Erinnerungen von Walter Koch (* 1870) aus Dresden, Chef des Sächsischen Landeslebensmittelamtes, (DHM-Bestand; Inv.-Nr.: Do2 2000/2128):
An den Leiden der Bevölkerung durch Hunger und Kälte haben meine Familie und ich unser redlich Teil getragen. Es verstand sich von selbst, daß ich als Lebensmitteldiktator mich strengstens an die Rationierungsvorschriften halten mußte und mich mit dem Schleichhandel, der fast allen anderen ein wenig nachhalf, in keiner Weise einlassen durfte. Infolgedessen war bis zum Kriegsschluß Schmalhans Küchenmeister in meinem Hause. Ich selbst nahm, als die Butter und Schokolade aus dem Handel verschwanden, in kurzer Zeit 15 Kilo an Körpergewicht ab. Aber schlimmer als der Hunger erschien mir die Kälte. Die Zentralheizung des Hauses durfte infolge der Knappheit nachts nicht durchgefeuert werden, so daß meine beste Arbeitszeit, abends von 10 bis 2 Uhr, kalte Zimmer fand. Mit einem kleinen Kanonenöfchen suchten wir den Übelstand zu mildern; doch war es schwer, Heizmaterial zu bekommen.

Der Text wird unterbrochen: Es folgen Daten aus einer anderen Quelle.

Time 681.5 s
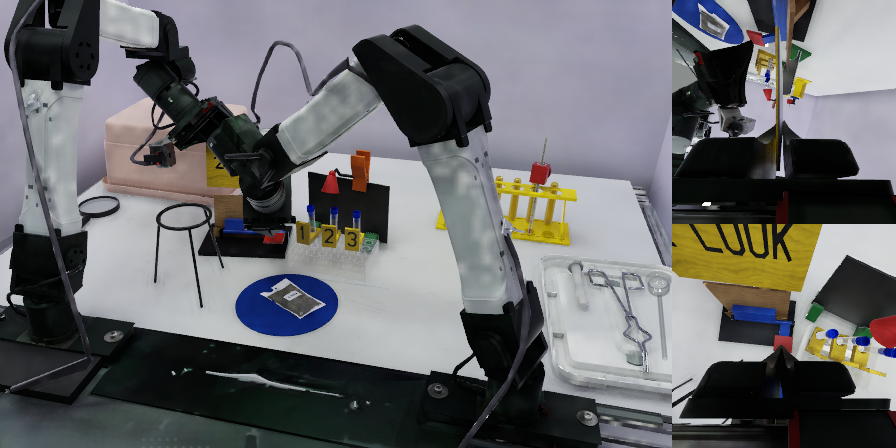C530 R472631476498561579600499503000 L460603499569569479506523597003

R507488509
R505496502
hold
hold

An das Herz griff einem der Anblick meiner Kinder. Ich sehe sie noch, den 15jährigen Manfred und die 11jährige Vera, aus der Schule kommen und wortlos in Speisekammer und Büfett nach etwas Eßbarem für ihren Hunger suchen. Das Traurigste waren die Kämpfe mit der Frau, die ihre ohnehin schmale Portion den Kindern zusteckte und ihre Gesundheit damit gefährdete. 5 oder 6 Zentner Kohlrüben haben wir in jenem schlimmen Winter gegessen. Früh Kohlrübensuppe, mittags Koteletts von Kohlrüben, abends Kuchen von Kohlrüben. Und bei alledem waren wir noch viel besser dran als hunderttausende andere, vor allem in den Grenzgebieten.